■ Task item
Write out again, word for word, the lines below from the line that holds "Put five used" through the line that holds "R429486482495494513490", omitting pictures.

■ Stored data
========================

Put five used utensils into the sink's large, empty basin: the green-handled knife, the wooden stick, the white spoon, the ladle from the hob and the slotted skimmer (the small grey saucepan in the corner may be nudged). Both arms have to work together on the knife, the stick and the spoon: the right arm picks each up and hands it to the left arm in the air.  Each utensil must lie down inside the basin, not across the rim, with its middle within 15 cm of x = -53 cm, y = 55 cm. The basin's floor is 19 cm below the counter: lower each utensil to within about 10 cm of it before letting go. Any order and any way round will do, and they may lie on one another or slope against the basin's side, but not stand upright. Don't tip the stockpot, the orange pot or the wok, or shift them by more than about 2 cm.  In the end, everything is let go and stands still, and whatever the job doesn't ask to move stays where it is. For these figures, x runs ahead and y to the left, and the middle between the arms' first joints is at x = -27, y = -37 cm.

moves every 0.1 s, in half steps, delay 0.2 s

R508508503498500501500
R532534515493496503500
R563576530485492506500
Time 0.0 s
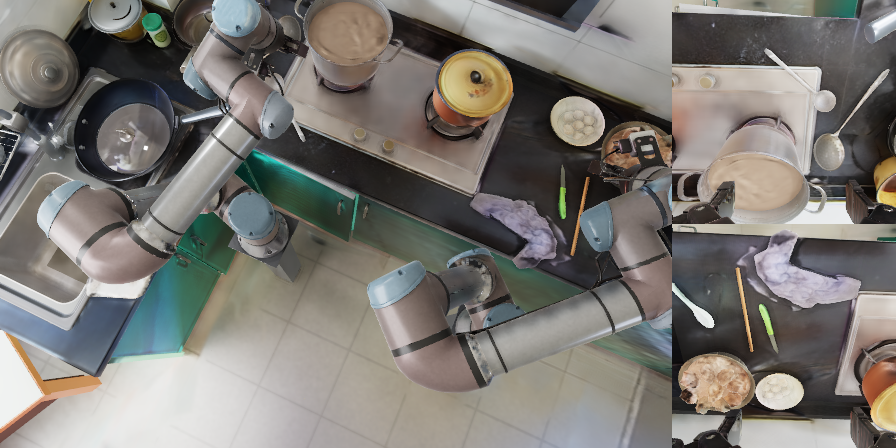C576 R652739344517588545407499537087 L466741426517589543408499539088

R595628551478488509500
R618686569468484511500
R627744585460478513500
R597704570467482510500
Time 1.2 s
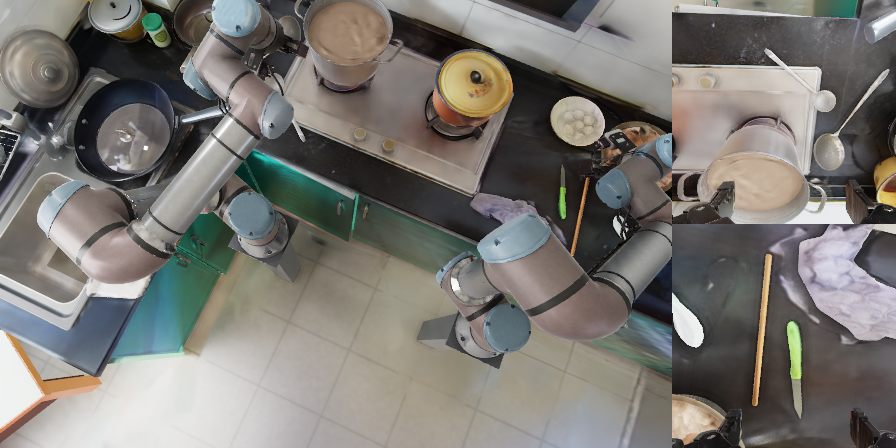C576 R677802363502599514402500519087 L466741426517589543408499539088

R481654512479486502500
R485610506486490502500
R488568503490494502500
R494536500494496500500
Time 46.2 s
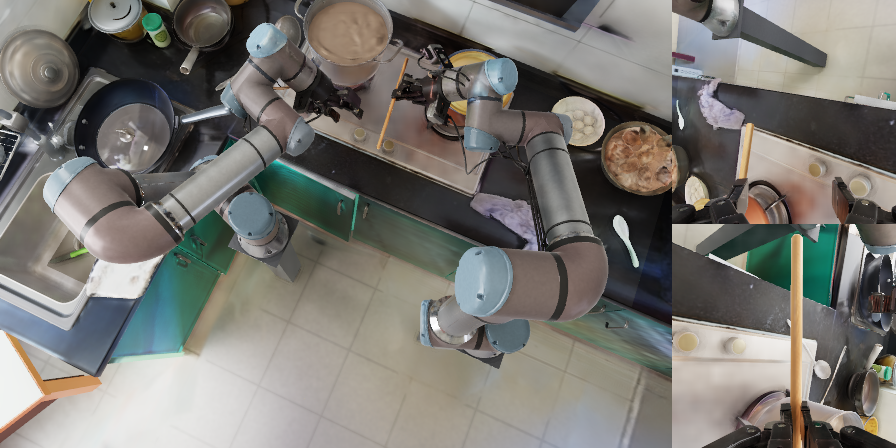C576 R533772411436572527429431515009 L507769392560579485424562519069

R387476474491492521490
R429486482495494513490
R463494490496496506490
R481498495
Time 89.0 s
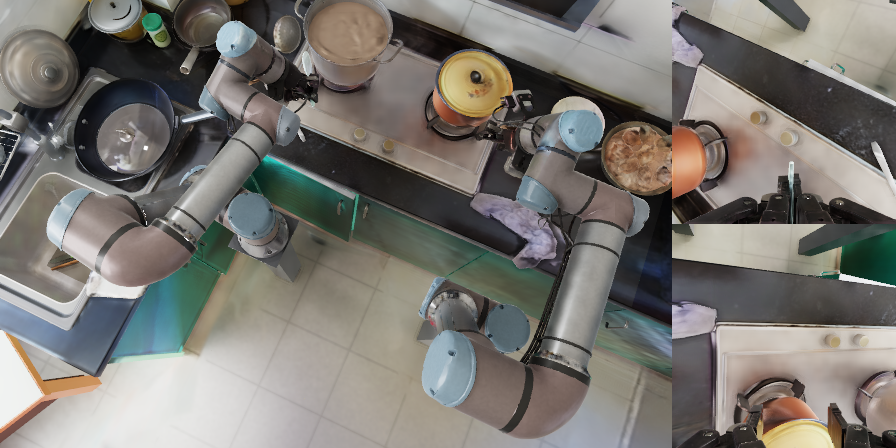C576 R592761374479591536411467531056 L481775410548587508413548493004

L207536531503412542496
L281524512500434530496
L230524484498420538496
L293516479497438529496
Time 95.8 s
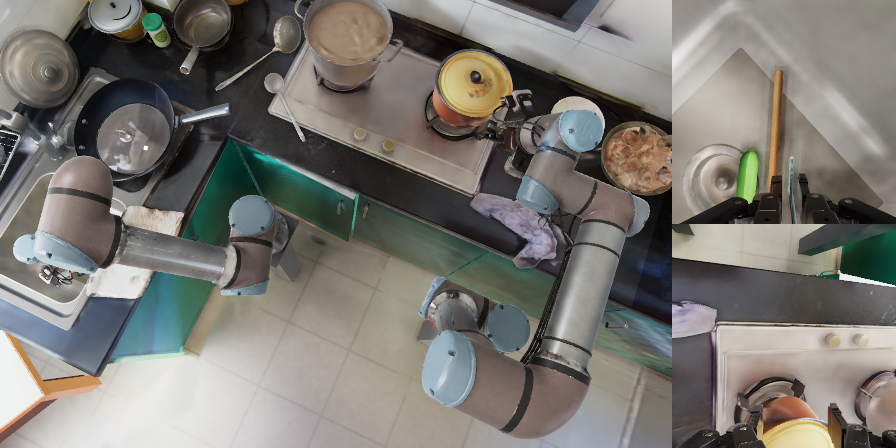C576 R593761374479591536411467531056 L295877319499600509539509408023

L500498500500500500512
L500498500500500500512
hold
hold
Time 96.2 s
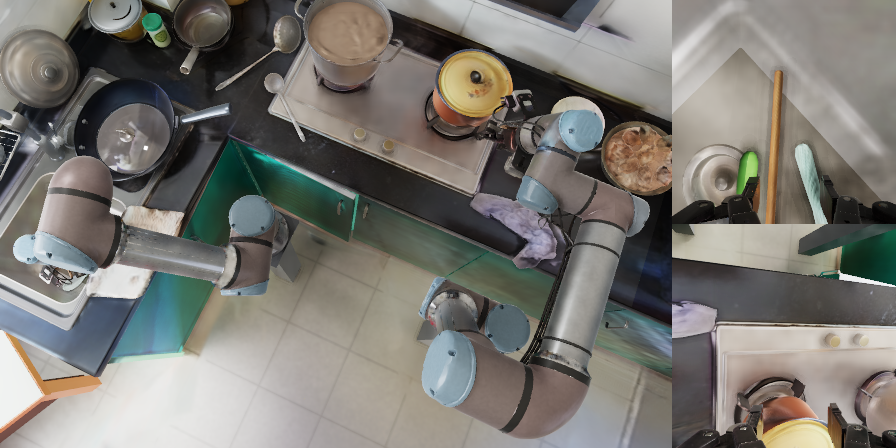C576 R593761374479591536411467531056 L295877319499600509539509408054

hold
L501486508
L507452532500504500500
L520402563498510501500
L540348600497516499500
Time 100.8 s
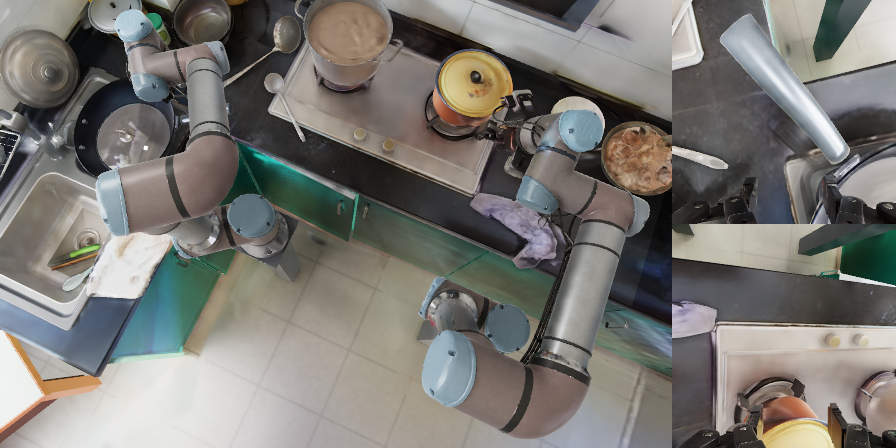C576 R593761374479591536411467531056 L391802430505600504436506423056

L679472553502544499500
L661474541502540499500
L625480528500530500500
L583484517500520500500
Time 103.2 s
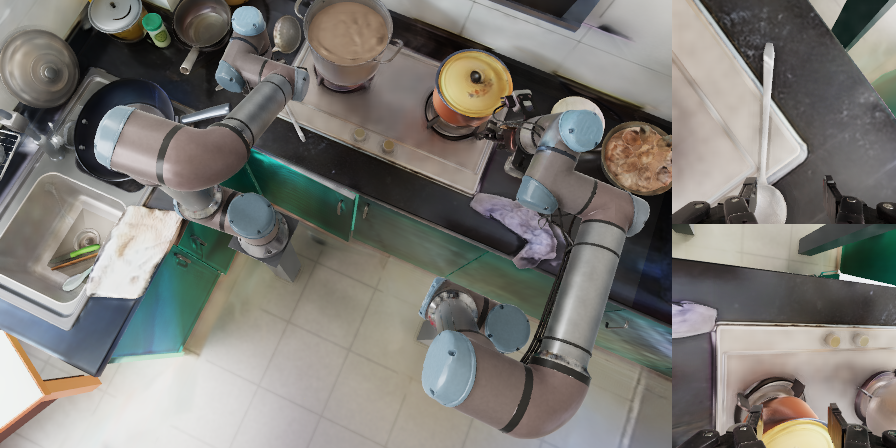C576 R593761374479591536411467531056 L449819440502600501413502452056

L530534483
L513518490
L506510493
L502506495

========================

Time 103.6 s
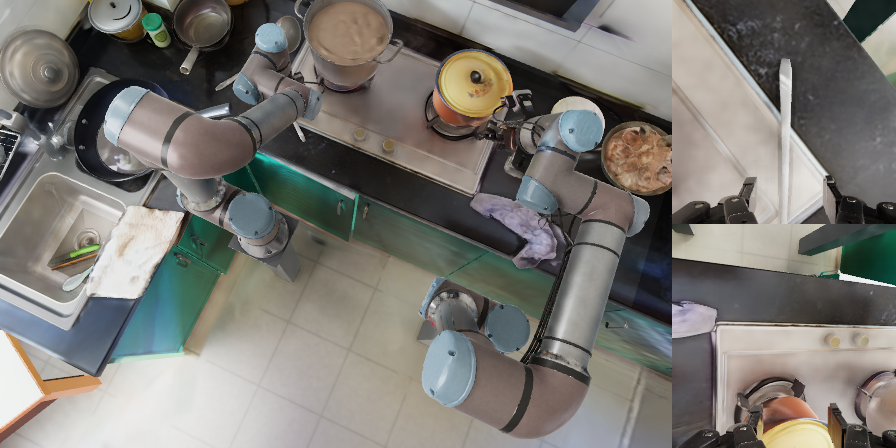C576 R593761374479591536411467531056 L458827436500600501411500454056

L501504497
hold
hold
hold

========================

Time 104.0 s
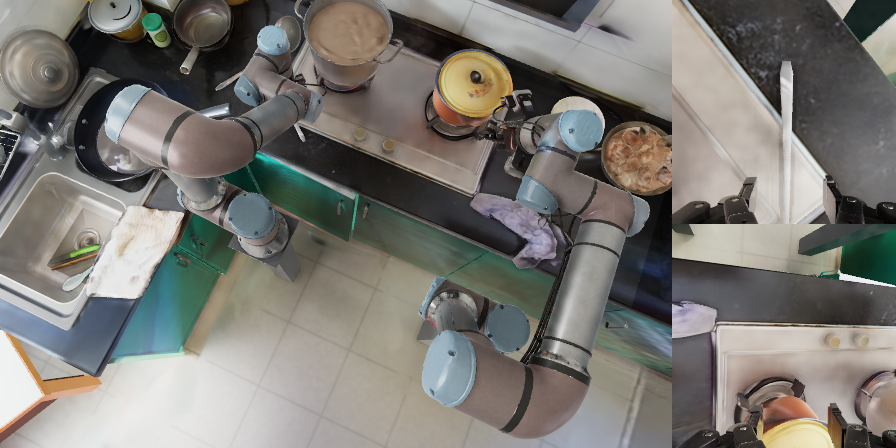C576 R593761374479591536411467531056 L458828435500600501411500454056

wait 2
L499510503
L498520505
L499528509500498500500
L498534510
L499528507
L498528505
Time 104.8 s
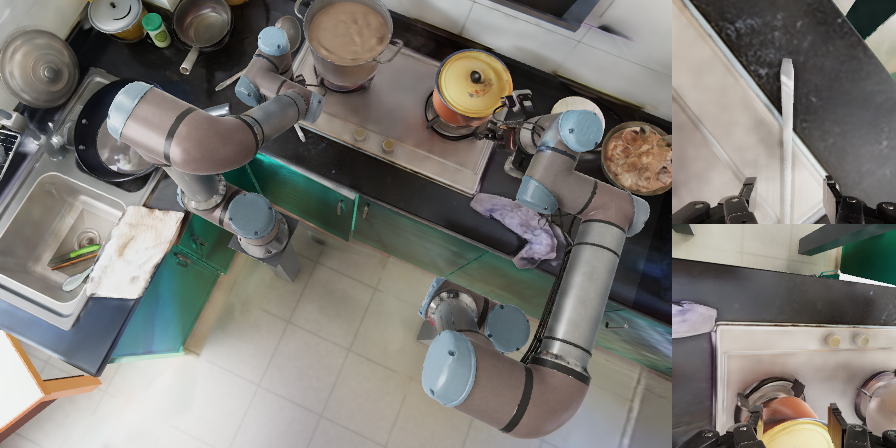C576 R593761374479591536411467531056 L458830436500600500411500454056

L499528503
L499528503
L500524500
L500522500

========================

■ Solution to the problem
Put five used utensils into the sink's large, empty basin: the green-handled knife, the wooden stick, the white spoon, the ladle from the hob and the slotted skimmer (the small grey saucepan in the corner may be nudged). Both arms have to work together on the knife, the stick and the spoon: the right arm picks each up and hands it to the left arm in the air.  Each utensil must lie down inside the basin, not across the rim, with its middle within 15 cm of x = -53 cm, y = 55 cm. The basin's floor is 19 cm below the counter: lower each utensil to within about 10 cm of it before letting go. Any order and any way round will do, and they may lie on one another or slope against the basin's side, but not stand upright. Don't tip the stockpot, the orange pot or the wok, or shift them by more than about 2 cm.  In the end, everything is let go and stands still, and whatever the job doesn't ask to move stays where it is. For these figures, x runs ahead and y to the left, and the middle between the arms' first joints is at x = -27, y = -37 cm.

moves every 0.1 s, in half steps, delay 0.2 s

R508508503498500501500
R532534515493496503500
R563576530485492506500
Time 0.0 s
C576 R652739344517588545407499537087 L466741426517589543408499539088

R595628551478488509500
R618686569468484511500
R627744585460478513500
R597704570467482510500
Time 1.2 s
C576 R677802363502599514402500519087 L466741426517589543408499539088

R481654512479486502500
R485610506486490502500
R488568503490494502500
R494536500494496500500
Time 46.2 s
C576 R533772411436572527429431515009 L507769392560579485424562519069

R387476474491492521490
R429486482495494513490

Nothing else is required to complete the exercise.